Two years ago she was named director of the Health Science Center’s PREMIEre Clinic, one of the nation’s foremost programs of care and follow-up for low-birth-weight babies.
Ramamurthy’s absorbing and intense career is not quite all-consuming. She found an outlet for a lifelong passion more than two decades ago, when she and friends from the local India Asia Association all frustrated dancers hired a teacher to instruct their daughters in traditional Indian dance.
“We all had daughters who were about 7 years old at that time, and we wanted them to learn Bharata Natyam (Indian dance),” Ramamurthy says. The teacher suggested that the mothers learn dancing along with their daughters. So the Arathi School of Indian Dance was created in 1981 with five mothers and daughters. The mothers, who continued to study and to teach Indian dance every Friday night have performed classical, folk and ballet dances in many Texas cities and neighboring states, earning the playful name of “The Golden Girls of San Antonio.”
“Dance is very necessary for me. It is a spiritual part of my life. It has such a calming effect. Everyone should have an activity that takes them away from their daily life,” says Ramamurthy.
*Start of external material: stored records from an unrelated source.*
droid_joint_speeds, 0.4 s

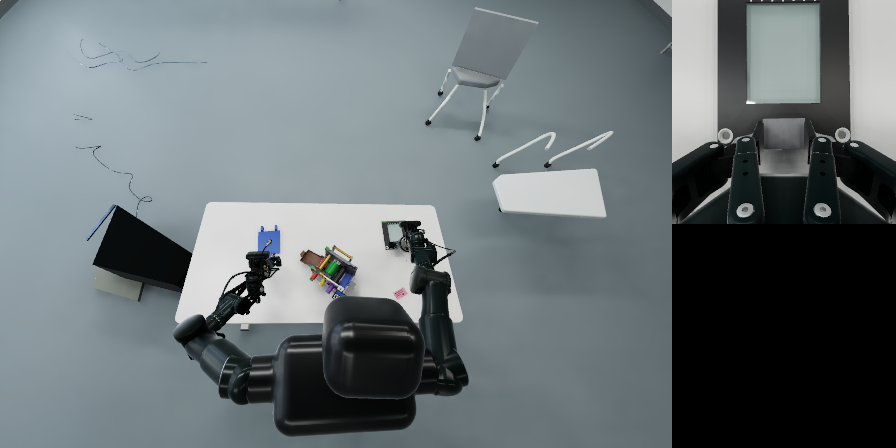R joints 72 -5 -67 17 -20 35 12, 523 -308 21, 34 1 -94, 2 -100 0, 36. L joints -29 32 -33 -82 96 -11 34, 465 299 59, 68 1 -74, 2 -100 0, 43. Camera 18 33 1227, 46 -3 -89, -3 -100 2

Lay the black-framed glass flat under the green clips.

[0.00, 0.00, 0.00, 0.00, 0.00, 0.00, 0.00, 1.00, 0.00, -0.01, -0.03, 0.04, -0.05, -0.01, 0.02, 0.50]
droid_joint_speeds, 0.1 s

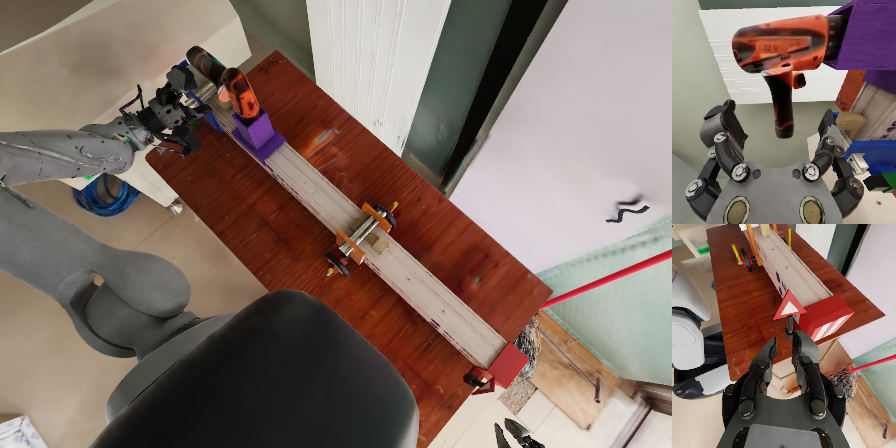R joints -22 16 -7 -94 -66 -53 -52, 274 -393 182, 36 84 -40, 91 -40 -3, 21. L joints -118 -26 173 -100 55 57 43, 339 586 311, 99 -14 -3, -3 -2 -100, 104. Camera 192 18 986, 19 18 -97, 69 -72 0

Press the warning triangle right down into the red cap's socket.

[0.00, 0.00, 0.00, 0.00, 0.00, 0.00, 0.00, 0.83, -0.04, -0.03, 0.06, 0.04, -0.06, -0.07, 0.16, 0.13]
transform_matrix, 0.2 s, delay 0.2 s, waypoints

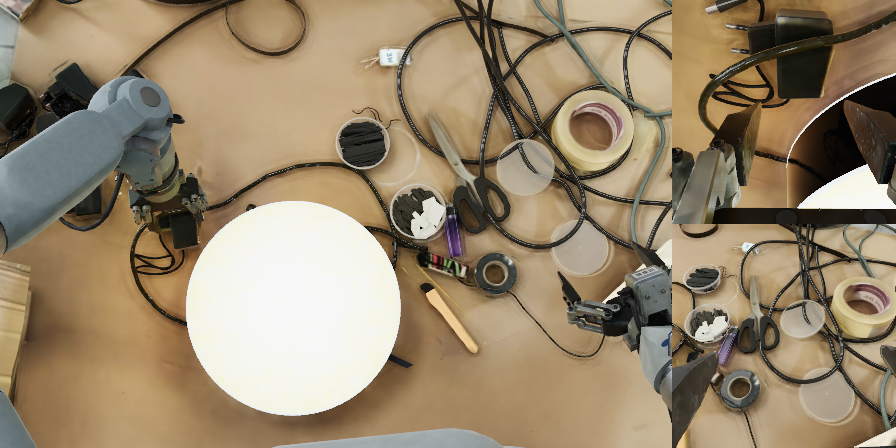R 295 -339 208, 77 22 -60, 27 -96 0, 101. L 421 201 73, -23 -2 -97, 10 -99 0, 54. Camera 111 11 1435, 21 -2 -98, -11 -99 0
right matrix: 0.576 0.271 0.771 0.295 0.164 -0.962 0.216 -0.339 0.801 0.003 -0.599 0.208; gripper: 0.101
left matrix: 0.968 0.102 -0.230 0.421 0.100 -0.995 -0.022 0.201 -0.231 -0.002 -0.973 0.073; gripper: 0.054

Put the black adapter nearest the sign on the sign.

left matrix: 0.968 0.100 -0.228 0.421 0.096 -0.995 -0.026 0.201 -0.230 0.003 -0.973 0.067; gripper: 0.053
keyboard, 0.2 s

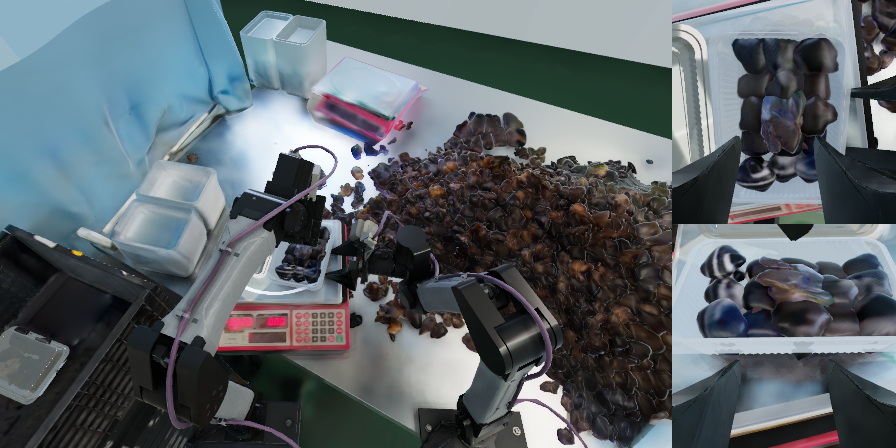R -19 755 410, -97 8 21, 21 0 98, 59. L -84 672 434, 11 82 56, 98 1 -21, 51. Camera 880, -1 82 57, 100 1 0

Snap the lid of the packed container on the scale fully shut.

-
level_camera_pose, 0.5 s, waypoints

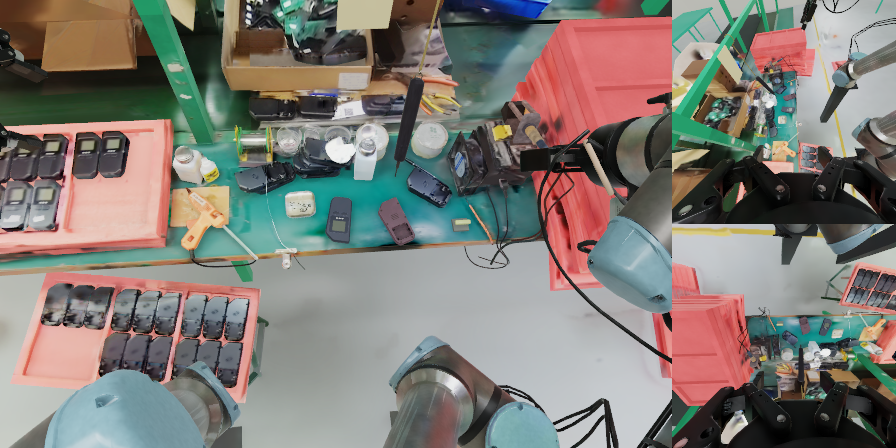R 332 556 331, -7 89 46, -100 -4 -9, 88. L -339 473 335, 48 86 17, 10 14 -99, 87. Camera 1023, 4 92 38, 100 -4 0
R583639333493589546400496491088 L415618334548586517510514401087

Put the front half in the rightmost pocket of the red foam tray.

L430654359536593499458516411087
Ramamurthy believes so strongly in the importance of the influences in the lives of young children that she thinks kindergarten teachers should be the most highly paid of all professionals. “It is a wonderful thing to better the lives of young children,” she says.
The influence Ramamurthy has had on the lives of hundreds of premature babies is incalculable. However, the influence she has had on her own children is obvious, even to the casual eye.
Her daughter, Sujatha Ramamurthy, has followed in the footsteps of her parents. She attended medical school at UTHSCSA. She currently is in a residency in Charlottesville, Va., preparing for a career combining internal medicine and psychiatry, because, as her mother explains, “There is so much overlap between the two.”
Ramamurthy’s son, Sendhil Ramamurthy, on the other hand, has chosen to pursue a career in the arts. He is a successful actor living in New York and starring in an Oxygen Channel movie entitled My Sexiest Mistake. His wife, Olga Sosnowska, has the continuing role as Lena on the daytime drama All My Children.